Rule: Replace aaaa -> abcd
Threshold: 10
Candidates: 54 possible locations to apply the rule
Since there more than 10 locations that could replace aaaa
with abcd
, the increase entropy step
(called "colorization" in the Redqueen paper) would be triggered. If there were less than
10 candidates, the increase entropy step is skipped and redqueen would go straight to applying the
rules. Since we are over the threshold, the increase entropy step is next.
With too many rule candidates found, we need to modify the current input in such a way that keeps the same rules, but reduces the number of possible candidates. This is done by randomly changing each rule candidate location's bytes and checking if the coverage is still the same. If the coverage is the same, then we keep the increased entropy input. If the coverage changed, then we discard the change and revert back to the last input.
Example:
Input: aaaaaaaaaaaaa
Original Coverage: (0x1234, Rflags(0x4)) | (0x4000, Rflags(0x0))
Rule Candidates: 12
Rule Candidate: aaaa -> abcd at offset 0
Test Input: 1936aaaaaaaaa
Test Coverage: (0x1234, Rflags(0x4)) | (0x4000, Rflags(0x0))
Coverage is the same, we keep the new input!
Rule Candidate: aaaa -> abcd at offset 4
Test Input: 1936pqiuaaaaa
Test Coverage: (0x1234, Rflags(0x4)) | (0x4000, Rflags(0x2))
Coverage changed! Discard the mutation
Rule Candidate: aaaa -> bb at offset 5
Test Input: 1936aqweraaaa
Test Coverage: (0x1234, Rflags(0x4)) | (0x4000, Rflags(0x0))
Coverage is the same, we keep the new input!
This new input will potentially have drastically fewer rule candidates than before:
New Input: 1936aqweraaaa
Rules: Replace 1936
-> abcd
With the redqueen rules found, it is now time to apply the rules to see if any new coverage is found.

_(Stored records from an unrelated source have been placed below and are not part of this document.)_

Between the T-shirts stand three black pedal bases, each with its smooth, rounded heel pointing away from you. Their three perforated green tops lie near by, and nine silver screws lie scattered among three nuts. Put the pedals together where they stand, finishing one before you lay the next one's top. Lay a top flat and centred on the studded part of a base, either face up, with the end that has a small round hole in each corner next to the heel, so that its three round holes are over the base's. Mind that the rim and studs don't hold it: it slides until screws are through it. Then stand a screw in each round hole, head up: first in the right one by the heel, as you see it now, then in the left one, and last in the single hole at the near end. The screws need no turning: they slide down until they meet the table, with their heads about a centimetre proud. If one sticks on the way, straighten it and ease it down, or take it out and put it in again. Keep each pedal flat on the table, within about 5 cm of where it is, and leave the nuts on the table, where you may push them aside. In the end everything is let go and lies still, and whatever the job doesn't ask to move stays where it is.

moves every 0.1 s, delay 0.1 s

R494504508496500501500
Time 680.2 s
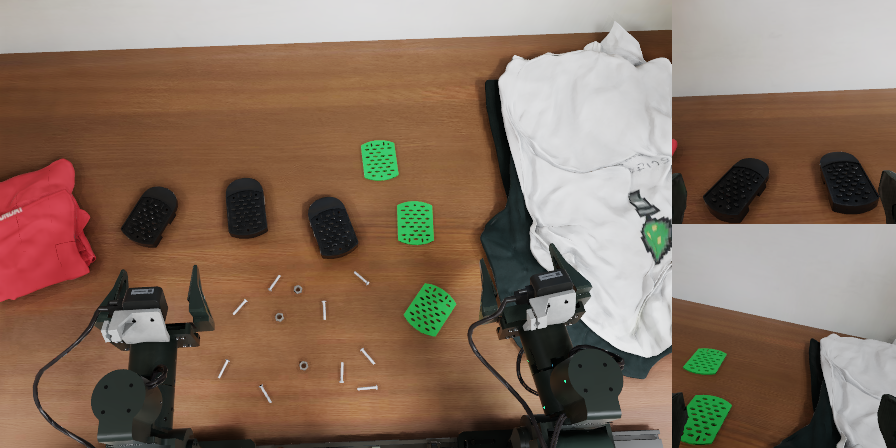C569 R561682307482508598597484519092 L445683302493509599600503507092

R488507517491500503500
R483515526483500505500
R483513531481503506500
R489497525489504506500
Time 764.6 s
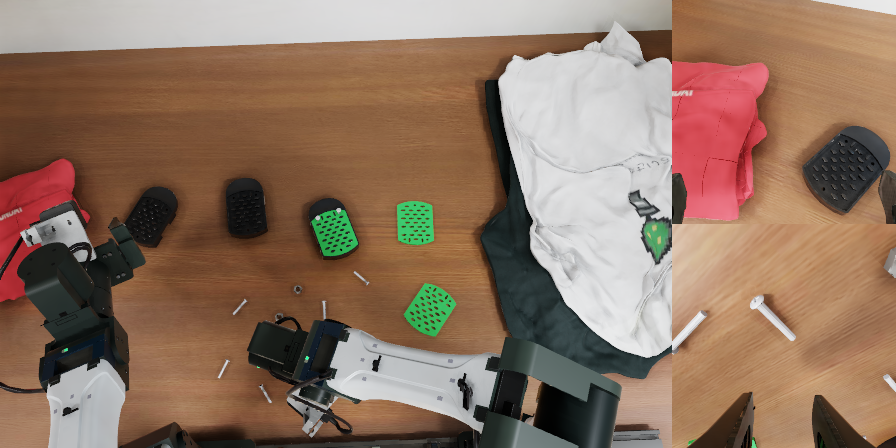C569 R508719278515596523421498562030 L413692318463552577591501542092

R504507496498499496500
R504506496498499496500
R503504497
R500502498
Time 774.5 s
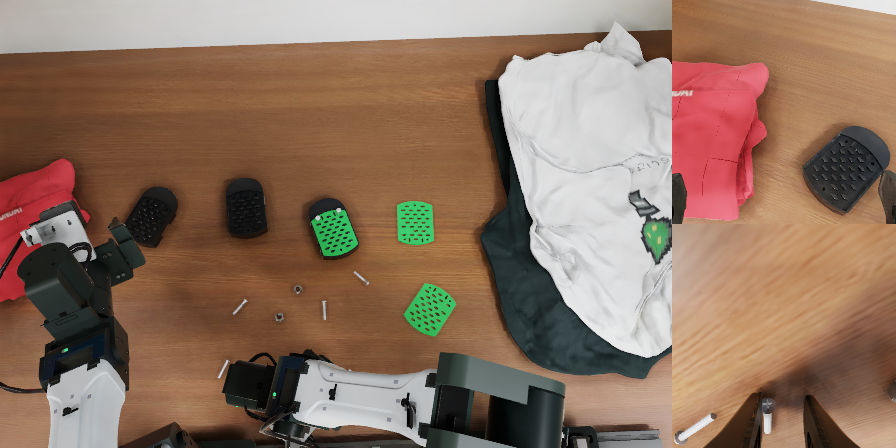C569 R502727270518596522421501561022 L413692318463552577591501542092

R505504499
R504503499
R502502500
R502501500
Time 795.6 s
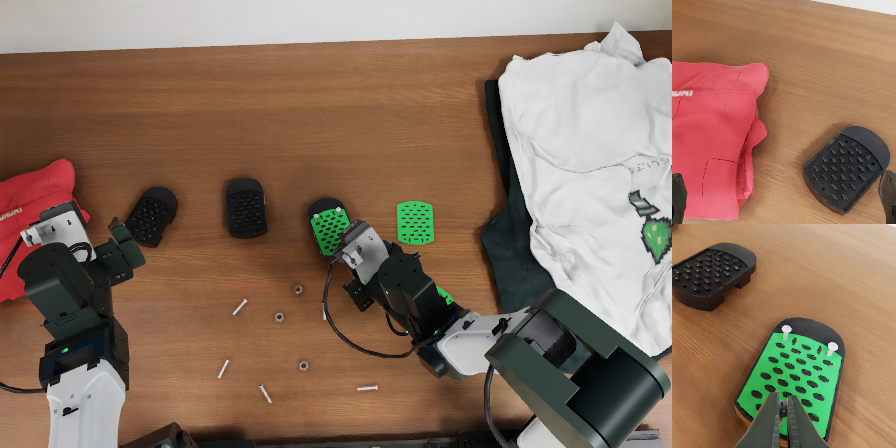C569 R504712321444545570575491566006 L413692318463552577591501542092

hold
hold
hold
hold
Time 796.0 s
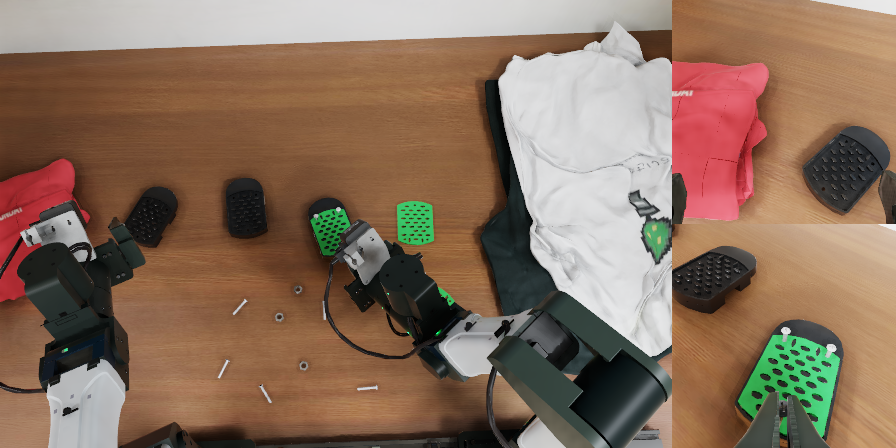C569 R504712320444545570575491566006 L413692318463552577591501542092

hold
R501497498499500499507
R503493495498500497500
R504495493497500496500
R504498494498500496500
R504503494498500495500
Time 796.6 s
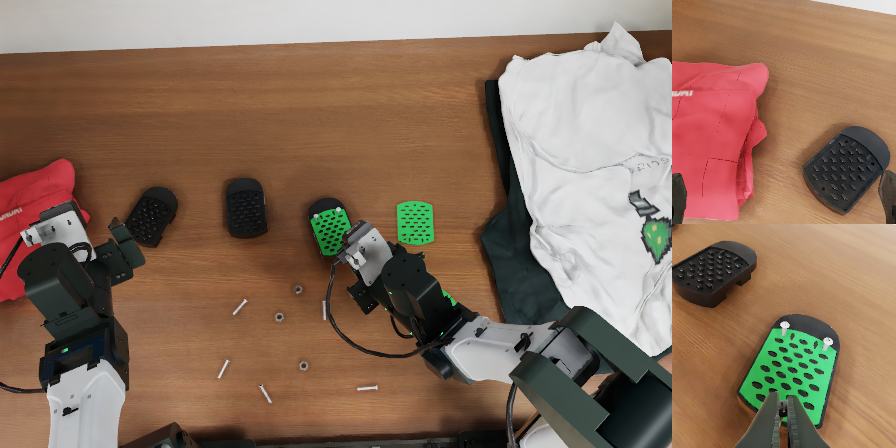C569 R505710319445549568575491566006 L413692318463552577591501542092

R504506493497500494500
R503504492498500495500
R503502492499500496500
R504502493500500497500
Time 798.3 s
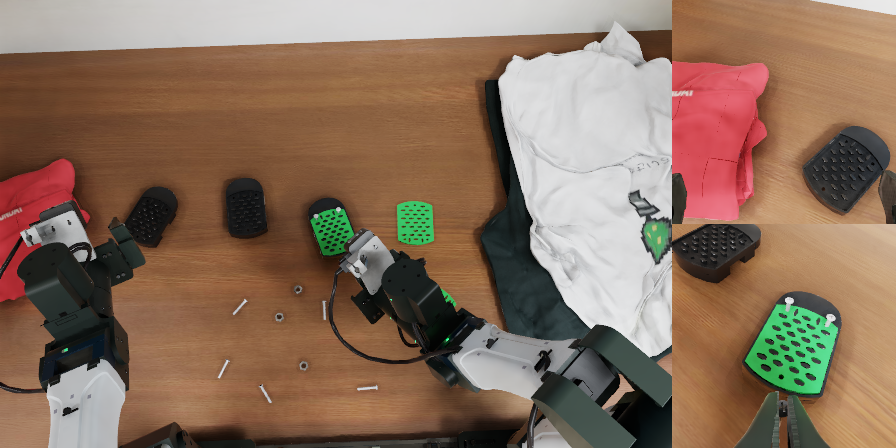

Redqueen will iterate through the redqueen rule candidates and apply them to the current input. After executing the new input, if there are any new redqueen coverage points, the mutated input is then ran through redqueen again recursively.
Rule Candidate: `1936` -> `abcd`
Input: `1936aqweraaaa`
Current Coverage: (0x1234, Rflags(0x4)) | (0x4000, Rflags(0x0))
New Input: `abcdaqweraaaa`
Current Coverage: (0x1234, Rflags(0x2)) <- NEW COVERAGE
The applied rule has new coverage, so the input is stored in the corpus for future mutation and it then sent to redqueen for further analysis.